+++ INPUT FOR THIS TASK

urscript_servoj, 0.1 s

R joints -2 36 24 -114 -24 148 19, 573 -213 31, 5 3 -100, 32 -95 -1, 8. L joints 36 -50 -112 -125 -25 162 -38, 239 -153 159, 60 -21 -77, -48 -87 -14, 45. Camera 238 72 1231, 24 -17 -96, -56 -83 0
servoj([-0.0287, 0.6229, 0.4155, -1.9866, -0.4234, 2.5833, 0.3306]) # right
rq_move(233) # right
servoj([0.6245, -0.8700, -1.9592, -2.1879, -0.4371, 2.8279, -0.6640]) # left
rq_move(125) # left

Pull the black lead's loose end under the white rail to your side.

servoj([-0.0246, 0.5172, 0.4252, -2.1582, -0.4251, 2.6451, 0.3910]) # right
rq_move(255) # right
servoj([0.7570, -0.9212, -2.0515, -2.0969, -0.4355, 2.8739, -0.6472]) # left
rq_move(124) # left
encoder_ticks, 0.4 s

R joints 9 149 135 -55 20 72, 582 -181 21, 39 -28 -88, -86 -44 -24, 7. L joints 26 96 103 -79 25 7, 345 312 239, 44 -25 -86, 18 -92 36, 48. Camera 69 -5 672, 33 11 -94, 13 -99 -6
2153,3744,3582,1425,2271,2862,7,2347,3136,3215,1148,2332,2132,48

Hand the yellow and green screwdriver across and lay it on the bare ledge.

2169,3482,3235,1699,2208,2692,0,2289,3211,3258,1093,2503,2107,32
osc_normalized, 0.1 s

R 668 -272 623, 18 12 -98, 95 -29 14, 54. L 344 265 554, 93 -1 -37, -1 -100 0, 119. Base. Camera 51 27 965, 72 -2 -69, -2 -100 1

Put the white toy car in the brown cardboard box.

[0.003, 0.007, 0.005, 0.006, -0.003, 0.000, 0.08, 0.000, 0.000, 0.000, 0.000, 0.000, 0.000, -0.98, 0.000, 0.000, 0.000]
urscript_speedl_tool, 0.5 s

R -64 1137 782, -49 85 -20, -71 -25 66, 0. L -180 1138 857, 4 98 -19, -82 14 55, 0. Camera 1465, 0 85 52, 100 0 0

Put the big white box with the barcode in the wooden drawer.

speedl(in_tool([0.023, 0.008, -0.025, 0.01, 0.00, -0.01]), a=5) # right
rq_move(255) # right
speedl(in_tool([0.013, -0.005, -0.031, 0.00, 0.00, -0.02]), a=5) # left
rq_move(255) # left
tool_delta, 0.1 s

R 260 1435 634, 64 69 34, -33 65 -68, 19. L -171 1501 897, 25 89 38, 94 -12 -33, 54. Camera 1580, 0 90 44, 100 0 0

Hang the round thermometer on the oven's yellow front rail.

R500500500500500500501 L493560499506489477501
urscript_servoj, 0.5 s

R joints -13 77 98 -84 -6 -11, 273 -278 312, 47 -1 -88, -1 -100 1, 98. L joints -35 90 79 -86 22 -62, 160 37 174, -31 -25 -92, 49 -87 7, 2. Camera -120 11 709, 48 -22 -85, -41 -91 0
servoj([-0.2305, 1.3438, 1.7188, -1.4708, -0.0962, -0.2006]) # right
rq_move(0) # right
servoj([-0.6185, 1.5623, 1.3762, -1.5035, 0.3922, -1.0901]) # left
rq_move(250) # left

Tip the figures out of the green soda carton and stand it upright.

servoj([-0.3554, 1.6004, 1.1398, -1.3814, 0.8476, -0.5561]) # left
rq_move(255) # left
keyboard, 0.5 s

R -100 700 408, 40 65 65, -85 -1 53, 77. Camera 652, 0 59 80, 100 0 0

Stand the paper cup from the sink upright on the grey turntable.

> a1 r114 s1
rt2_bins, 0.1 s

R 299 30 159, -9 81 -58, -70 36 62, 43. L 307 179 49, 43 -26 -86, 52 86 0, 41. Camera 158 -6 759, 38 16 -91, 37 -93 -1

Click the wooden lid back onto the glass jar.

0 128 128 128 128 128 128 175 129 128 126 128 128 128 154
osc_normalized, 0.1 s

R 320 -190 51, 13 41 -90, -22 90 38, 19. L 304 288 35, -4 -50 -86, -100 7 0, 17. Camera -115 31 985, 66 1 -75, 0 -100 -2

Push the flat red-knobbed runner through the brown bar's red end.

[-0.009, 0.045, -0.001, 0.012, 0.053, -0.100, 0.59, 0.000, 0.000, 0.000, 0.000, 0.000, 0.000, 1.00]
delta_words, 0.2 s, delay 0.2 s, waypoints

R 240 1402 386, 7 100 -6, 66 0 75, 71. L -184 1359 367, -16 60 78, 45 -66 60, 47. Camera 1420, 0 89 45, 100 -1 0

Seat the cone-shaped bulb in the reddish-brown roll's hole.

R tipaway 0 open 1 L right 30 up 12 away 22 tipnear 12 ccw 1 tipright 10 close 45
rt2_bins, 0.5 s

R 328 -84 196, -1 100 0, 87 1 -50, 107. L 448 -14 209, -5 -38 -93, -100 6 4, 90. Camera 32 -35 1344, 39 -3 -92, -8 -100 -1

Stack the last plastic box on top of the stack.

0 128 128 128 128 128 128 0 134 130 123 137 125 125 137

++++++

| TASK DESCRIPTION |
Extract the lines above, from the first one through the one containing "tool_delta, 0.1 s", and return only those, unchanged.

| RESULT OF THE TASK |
urscript_servoj, 0.1 s

R joints -2 36 24 -114 -24 148 19, 573 -213 31, 5 3 -100, 32 -95 -1, 8. L joints 36 -50 -112 -125 -25 162 -38, 239 -153 159, 60 -21 -77, -48 -87 -14, 45. Camera 238 72 1231, 24 -17 -96, -56 -83 0
servoj([-0.0287, 0.6229, 0.4155, -1.9866, -0.4234, 2.5833, 0.3306]) # right
rq_move(233) # right
servoj([0.6245, -0.8700, -1.9592, -2.1879, -0.4371, 2.8279, -0.6640]) # left
rq_move(125) # left

Pull the black lead's loose end under the white rail to your side.

servoj([-0.0246, 0.5172, 0.4252, -2.1582, -0.4251, 2.6451, 0.3910]) # right
rq_move(255) # right
servoj([0.7570, -0.9212, -2.0515, -2.0969, -0.4355, 2.8739, -0.6472]) # left
rq_move(124) # left
encoder_ticks, 0.4 s

R joints 9 149 135 -55 20 72, 582 -181 21, 39 -28 -88, -86 -44 -24, 7. L joints 26 96 103 -79 25 7, 345 312 239, 44 -25 -86, 18 -92 36, 48. Camera 69 -5 672, 33 11 -94, 13 -99 -6
2153,3744,3582,1425,2271,2862,7,2347,3136,3215,1148,2332,2132,48

Hand the yellow and green screwdriver across and lay it on the bare ledge.

2169,3482,3235,1699,2208,2692,0,2289,3211,3258,1093,2503,2107,32
osc_normalized, 0.1 s

R 668 -272 623, 18 12 -98, 95 -29 14, 54. L 344 265 554, 93 -1 -37, -1 -100 0, 119. Base. Camera 51 27 965, 72 -2 -69, -2 -100 1

Put the white toy car in the brown cardboard box.

[0.003, 0.007, 0.005, 0.006, -0.003, 0.000, 0.08, 0.000, 0.000, 0.000, 0.000, 0.000, 0.000, -0.98, 0.000, 0.000, 0.000]
urscript_speedl_tool, 0.5 s

R -64 1137 782, -49 85 -20, -71 -25 66, 0. L -180 1138 857, 4 98 -19, -82 14 55, 0. Camera 1465, 0 85 52, 100 0 0

Put the big white box with the barcode in the wooden drawer.

speedl(in_tool([0.023, 0.008, -0.025, 0.01, 0.00, -0.01]), a=5) # right
rq_move(255) # right
speedl(in_tool([0.013, -0.005, -0.031, 0.00, 0.00, -0.02]), a=5) # left
rq_move(255) # left
tool_delta, 0.1 s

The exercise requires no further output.